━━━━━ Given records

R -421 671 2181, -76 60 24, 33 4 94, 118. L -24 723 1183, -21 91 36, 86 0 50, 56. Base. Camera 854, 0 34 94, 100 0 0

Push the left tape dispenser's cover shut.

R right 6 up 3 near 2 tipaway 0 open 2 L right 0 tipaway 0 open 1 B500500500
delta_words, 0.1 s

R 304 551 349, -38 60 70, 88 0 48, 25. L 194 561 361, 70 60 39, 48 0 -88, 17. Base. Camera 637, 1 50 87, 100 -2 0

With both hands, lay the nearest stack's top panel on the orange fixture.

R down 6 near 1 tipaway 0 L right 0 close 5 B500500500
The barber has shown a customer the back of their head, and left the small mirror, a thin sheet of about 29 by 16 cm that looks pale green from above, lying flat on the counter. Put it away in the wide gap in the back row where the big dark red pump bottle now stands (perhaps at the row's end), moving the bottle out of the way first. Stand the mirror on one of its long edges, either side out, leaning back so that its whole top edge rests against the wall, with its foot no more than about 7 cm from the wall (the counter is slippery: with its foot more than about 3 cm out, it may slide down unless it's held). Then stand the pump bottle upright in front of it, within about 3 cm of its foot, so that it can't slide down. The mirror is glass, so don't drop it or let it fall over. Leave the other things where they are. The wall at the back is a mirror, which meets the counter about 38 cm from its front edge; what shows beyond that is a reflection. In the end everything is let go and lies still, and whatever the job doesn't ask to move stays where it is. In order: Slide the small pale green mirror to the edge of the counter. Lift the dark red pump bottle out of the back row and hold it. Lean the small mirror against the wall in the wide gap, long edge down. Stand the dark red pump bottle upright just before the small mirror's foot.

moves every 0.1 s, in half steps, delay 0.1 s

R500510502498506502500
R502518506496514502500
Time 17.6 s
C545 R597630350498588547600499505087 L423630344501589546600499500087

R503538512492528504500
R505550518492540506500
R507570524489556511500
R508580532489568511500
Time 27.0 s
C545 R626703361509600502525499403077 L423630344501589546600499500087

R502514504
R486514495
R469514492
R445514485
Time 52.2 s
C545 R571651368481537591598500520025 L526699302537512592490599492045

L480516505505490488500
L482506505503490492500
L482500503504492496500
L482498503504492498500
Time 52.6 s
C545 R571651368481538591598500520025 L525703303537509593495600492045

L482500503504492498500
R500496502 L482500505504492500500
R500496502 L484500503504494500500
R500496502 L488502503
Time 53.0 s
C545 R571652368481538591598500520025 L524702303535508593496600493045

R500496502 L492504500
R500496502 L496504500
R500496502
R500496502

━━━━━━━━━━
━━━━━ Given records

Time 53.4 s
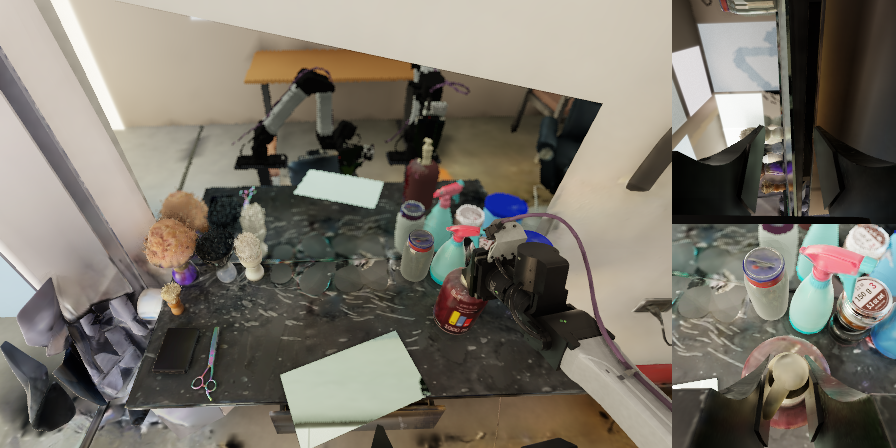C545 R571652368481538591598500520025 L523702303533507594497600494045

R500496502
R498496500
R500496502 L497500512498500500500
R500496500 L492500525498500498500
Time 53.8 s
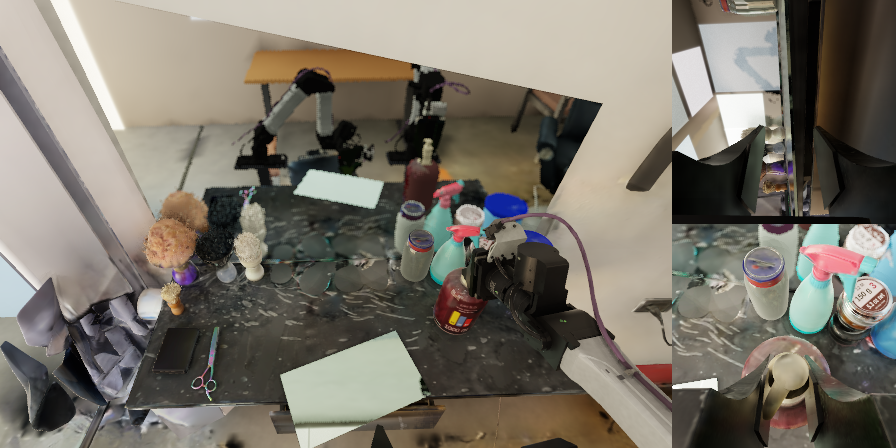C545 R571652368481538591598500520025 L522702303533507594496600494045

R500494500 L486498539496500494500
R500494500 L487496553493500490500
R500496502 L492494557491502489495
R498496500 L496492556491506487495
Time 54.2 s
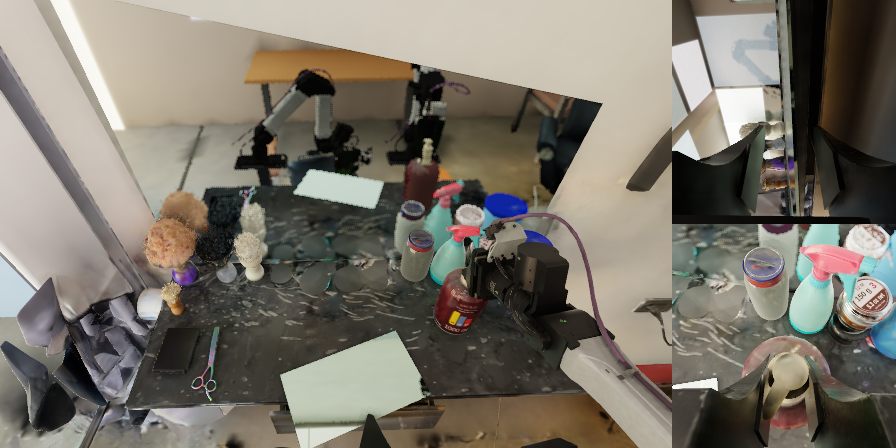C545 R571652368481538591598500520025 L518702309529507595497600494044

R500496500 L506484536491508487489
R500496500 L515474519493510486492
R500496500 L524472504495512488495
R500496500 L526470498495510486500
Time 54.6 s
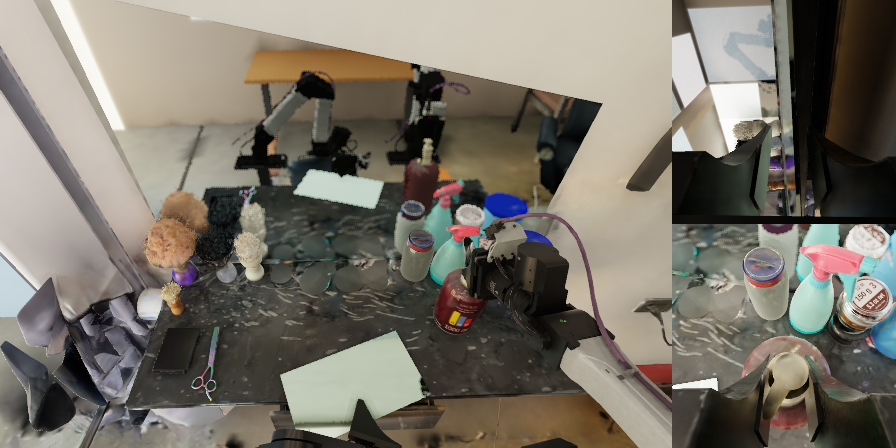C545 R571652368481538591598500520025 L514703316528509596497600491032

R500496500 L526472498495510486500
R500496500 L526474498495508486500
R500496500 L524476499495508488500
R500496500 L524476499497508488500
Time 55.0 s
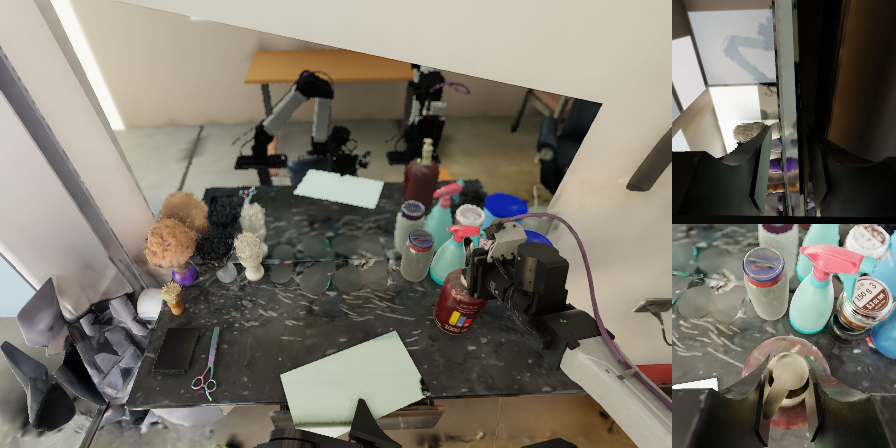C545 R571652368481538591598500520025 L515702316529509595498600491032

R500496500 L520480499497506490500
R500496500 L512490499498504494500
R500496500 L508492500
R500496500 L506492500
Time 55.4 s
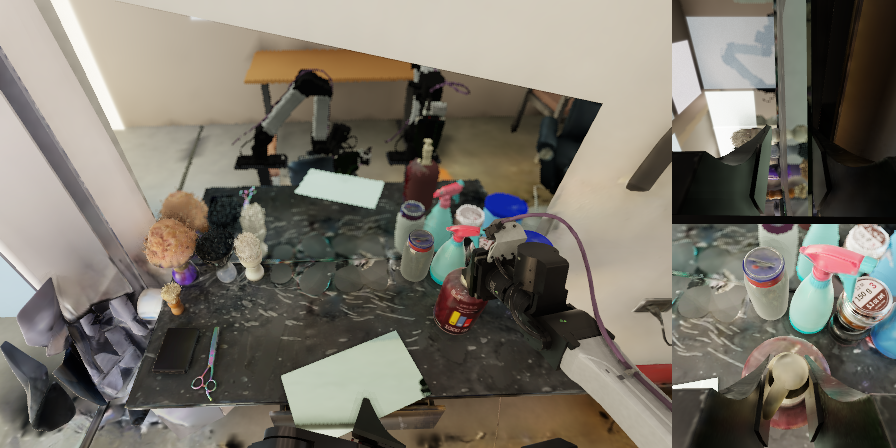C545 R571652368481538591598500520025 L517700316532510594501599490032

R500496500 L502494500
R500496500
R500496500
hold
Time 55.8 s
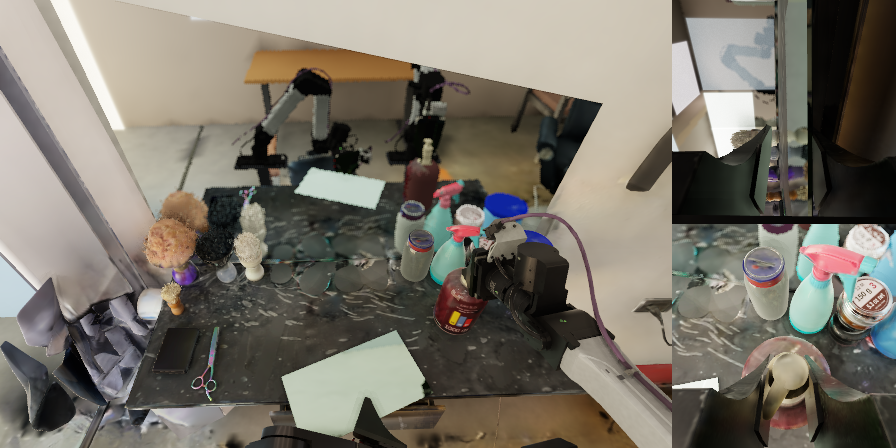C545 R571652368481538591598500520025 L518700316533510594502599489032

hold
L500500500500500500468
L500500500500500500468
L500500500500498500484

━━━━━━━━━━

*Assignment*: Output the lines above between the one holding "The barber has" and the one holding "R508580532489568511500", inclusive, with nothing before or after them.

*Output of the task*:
The barber has shown a customer the back of their head, and left the small mirror, a thin sheet of about 29 by 16 cm that looks pale green from above, lying flat on the counter. Put it away in the wide gap in the back row where the big dark red pump bottle now stands (perhaps at the row's end), moving the bottle out of the way first. Stand the mirror on one of its long edges, either side out, leaning back so that its whole top edge rests against the wall, with its foot no more than about 7 cm from the wall (the counter is slippery: with its foot more than about 3 cm out, it may slide down unless it's held). Then stand the pump bottle upright in front of it, within about 3 cm of its foot, so that it can't slide down. The mirror is glass, so don't drop it or let it fall over. Leave the other things where they are. The wall at the back is a mirror, which meets the counter about 38 cm from its front edge; what shows beyond that is a reflection. In the end everything is let go and lies still, and whatever the job doesn't ask to move stays where it is. In order: Slide the small pale green mirror to the edge of the counter. Lift the dark red pump bottle out of the back row and hold it. Lean the small mirror against the wall in the wide gap, long edge down. Stand the dark red pump bottle upright just before the small mirror's foot.

moves every 0.1 s, in half steps, delay 0.1 s

R500510502498506502500
R502518506496514502500
Time 17.6 s
C545 R597630350498588547600499505087 L423630344501589546600499500087

R503538512492528504500
R505550518492540506500
R507570524489556511500
R508580532489568511500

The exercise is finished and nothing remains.